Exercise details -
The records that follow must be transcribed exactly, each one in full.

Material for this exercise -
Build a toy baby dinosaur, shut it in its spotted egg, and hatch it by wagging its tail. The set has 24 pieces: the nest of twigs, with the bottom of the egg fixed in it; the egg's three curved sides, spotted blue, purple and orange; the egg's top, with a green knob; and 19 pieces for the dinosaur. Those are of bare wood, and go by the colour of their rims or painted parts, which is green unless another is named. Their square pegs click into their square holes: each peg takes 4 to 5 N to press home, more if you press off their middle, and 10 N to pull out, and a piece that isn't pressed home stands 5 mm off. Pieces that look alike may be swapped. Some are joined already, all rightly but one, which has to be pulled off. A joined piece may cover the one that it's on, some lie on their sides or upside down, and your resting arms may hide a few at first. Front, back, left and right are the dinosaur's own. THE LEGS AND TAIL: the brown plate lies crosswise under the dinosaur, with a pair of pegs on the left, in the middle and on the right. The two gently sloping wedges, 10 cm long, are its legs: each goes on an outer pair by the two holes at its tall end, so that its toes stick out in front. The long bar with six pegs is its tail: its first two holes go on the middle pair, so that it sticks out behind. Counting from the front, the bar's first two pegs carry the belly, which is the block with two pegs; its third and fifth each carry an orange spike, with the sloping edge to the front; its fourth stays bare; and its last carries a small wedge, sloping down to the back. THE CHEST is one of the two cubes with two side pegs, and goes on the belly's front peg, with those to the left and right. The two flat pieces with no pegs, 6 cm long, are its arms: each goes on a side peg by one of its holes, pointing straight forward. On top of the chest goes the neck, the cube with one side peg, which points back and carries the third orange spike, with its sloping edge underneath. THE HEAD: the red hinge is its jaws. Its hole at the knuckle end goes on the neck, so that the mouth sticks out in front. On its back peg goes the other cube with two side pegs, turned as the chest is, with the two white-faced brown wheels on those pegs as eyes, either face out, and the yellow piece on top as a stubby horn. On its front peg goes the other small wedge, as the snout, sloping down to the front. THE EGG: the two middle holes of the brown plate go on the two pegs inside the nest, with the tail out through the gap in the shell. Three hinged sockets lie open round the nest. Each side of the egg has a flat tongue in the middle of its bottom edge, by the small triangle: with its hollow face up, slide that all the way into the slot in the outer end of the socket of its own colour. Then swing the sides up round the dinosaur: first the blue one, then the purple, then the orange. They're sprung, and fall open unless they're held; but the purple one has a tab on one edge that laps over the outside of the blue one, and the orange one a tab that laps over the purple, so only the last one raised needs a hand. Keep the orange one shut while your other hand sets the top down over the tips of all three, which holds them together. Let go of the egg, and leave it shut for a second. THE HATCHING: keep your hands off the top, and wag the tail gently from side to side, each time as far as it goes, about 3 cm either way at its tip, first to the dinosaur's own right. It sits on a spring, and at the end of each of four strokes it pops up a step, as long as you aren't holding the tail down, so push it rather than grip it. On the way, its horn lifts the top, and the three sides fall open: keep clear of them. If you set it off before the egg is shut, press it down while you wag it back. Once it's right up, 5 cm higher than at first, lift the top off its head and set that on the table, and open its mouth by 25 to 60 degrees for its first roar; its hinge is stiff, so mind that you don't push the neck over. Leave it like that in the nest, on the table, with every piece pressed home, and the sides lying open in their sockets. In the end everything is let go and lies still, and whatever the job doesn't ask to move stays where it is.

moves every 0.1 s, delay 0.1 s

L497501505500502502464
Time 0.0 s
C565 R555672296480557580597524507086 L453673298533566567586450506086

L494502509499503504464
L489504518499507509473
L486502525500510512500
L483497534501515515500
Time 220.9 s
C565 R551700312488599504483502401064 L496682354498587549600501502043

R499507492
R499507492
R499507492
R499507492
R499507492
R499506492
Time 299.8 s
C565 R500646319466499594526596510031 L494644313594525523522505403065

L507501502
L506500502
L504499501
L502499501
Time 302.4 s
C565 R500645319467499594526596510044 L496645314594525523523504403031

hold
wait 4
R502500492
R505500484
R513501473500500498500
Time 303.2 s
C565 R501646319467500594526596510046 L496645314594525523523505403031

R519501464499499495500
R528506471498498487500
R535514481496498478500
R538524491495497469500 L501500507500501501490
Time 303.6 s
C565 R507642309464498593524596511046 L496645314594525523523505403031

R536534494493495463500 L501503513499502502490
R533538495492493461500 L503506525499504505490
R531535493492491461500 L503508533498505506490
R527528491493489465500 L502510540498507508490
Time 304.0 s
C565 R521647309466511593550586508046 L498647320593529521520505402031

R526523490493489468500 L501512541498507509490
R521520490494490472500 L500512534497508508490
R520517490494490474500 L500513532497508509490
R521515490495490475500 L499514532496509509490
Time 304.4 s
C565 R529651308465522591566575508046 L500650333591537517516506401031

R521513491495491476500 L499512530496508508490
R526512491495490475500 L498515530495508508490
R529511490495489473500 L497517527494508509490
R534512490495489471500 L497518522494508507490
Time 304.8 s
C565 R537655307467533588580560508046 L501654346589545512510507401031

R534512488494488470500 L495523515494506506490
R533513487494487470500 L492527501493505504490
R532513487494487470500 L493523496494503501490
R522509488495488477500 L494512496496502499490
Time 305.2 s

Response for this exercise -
Build a toy baby dinosaur, shut it in its spotted egg, and hatch it by wagging its tail. The set has 24 pieces: the nest of twigs, with the bottom of the egg fixed in it; the egg's three curved sides, spotted blue, purple and orange; the egg's top, with a green knob; and 19 pieces for the dinosaur. Those are of bare wood, and go by the colour of their rims or painted parts, which is green unless another is named. Their square pegs click into their square holes: each peg takes 4 to 5 N to press home, more if you press off their middle, and 10 N to pull out, and a piece that isn't pressed home stands 5 mm off. Pieces that look alike may be swapped. Some are joined already, all rightly but one, which has to be pulled off. A joined piece may cover the one that it's on, some lie on their sides or upside down, and your resting arms may hide a few at first. Front, back, left and right are the dinosaur's own. THE LEGS AND TAIL: the brown plate lies crosswise under the dinosaur, with a pair of pegs on the left, in the middle and on the right. The two gently sloping wedges, 10 cm long, are its legs: each goes on an outer pair by the two holes at its tall end, so that its toes stick out in front. The long bar with six pegs is its tail: its first two holes go on the middle pair, so that it sticks out behind. Counting from the front, the bar's first two pegs carry the belly, which is the block with two pegs; its third and fifth each carry an orange spike, with the sloping edge to the front; its fourth stays bare; and its last carries a small wedge, sloping down to the back. THE CHEST is one of the two cubes with two side pegs, and goes on the belly's front peg, with those to the left and right. The two flat pieces with no pegs, 6 cm long, are its arms: each goes on a side peg by one of its holes, pointing straight forward. On top of the chest goes the neck, the cube with one side peg, which points back and carries the third orange spike, with its sloping edge underneath. THE HEAD: the red hinge is its jaws. Its hole at the knuckle end goes on the neck, so that the mouth sticks out in front. On its back peg goes the other cube with two side pegs, turned as the chest is, with the two white-faced brown wheels on those pegs as eyes, either face out, and the yellow piece on top as a stubby horn. On its front peg goes the other small wedge, as the snout, sloping down to the front. THE EGG: the two middle holes of the brown plate go on the two pegs inside the nest, with the tail out through the gap in the shell. Three hinged sockets lie open round the nest. Each side of the egg has a flat tongue in the middle of its bottom edge, by the small triangle: with its hollow face up, slide that all the way into the slot in the outer end of the socket of its own colour. Then swing the sides up round the dinosaur: first the blue one, then the purple, then the orange. They're sprung, and fall open unless they're held; but the purple one has a tab on one edge that laps over the outside of the blue one, and the orange one a tab that laps over the purple, so only the last one raised needs a hand. Keep the orange one shut while your other hand sets the top down over the tips of all three, which holds them together. Let go of the egg, and leave it shut for a second. THE HATCHING: keep your hands off the top, and wag the tail gently from side to side, each time as far as it goes, about 3 cm either way at its tip, first to the dinosaur's own right. It sits on a spring, and at the end of each of four strokes it pops up a step, as long as you aren't holding the tail down, so push it rather than grip it. On the way, its horn lifts the top, and the three sides fall open: keep clear of them. If you set it off before the egg is shut, press it down while you wag it back. Once it's right up, 5 cm higher than at first, lift the top off its head and set that on the table, and open its mouth by 25 to 60 degrees for its first roar; its hinge is stiff, so mind that you don't push the neck over. Leave it like that in the nest, on the table, with every piece pressed home, and the sides lying open in their sockets. In the end everything is let go and lies still, and whatever the job doesn't ask to move stays where it is.

moves every 0.1 s, delay 0.1 s

L497501505500502502464
Time 0.0 s
C565 R555672296480557580597524507086 L453673298533566567586450506086

L494502509499503504464
L489504518499507509473
L486502525500510512500
L483497534501515515500
Time 220.9 s
C565 R551700312488599504483502401064 L496682354498587549600501502043

R499507492
R499507492
R499507492
R499507492
R499507492
R499506492
Time 299.8 s
C565 R500646319466499594526596510031 L494644313594525523522505403065

L507501502
L506500502
L504499501
L502499501
Time 302.4 s
C565 R500645319467499594526596510044 L496645314594525523523504403031

hold
wait 4
R502500492
R505500484
R513501473500500498500
Time 303.2 s
C565 R501646319467500594526596510046 L496645314594525523523505403031

R519501464499499495500
R528506471498498487500
R535514481496498478500
R538524491495497469500 L501500507500501501490
Time 303.6 s
C565 R507642309464498593524596511046 L496645314594525523523505403031

R536534494493495463500 L501503513499502502490
R533538495492493461500 L503506525499504505490
R531535493492491461500 L503508533498505506490
R527528491493489465500 L502510540498507508490
Time 304.0 s
C565 R521647309466511593550586508046 L498647320593529521520505402031

R526523490493489468500 L501512541498507509490
R521520490494490472500 L500512534497508508490
R520517490494490474500 L500513532497508509490
R521515490495490475500 L499514532496509509490
Time 304.4 s
C565 R529651308465522591566575508046 L500650333591537517516506401031

R521513491495491476500 L499512530496508508490
R526512491495490475500 L498515530495508508490
R529511490495489473500 L497517527494508509490
R534512490495489471500 L497518522494508507490
Time 304.8 s
C565 R537655307467533588580560508046 L501654346589545512510507401031

R534512488494488470500 L495523515494506506490
R533513487494487470500 L492527501493505504490
R532513487494487470500 L493523496494503501490
R522509488495488477500 L494512496496502499490
Time 305.2 s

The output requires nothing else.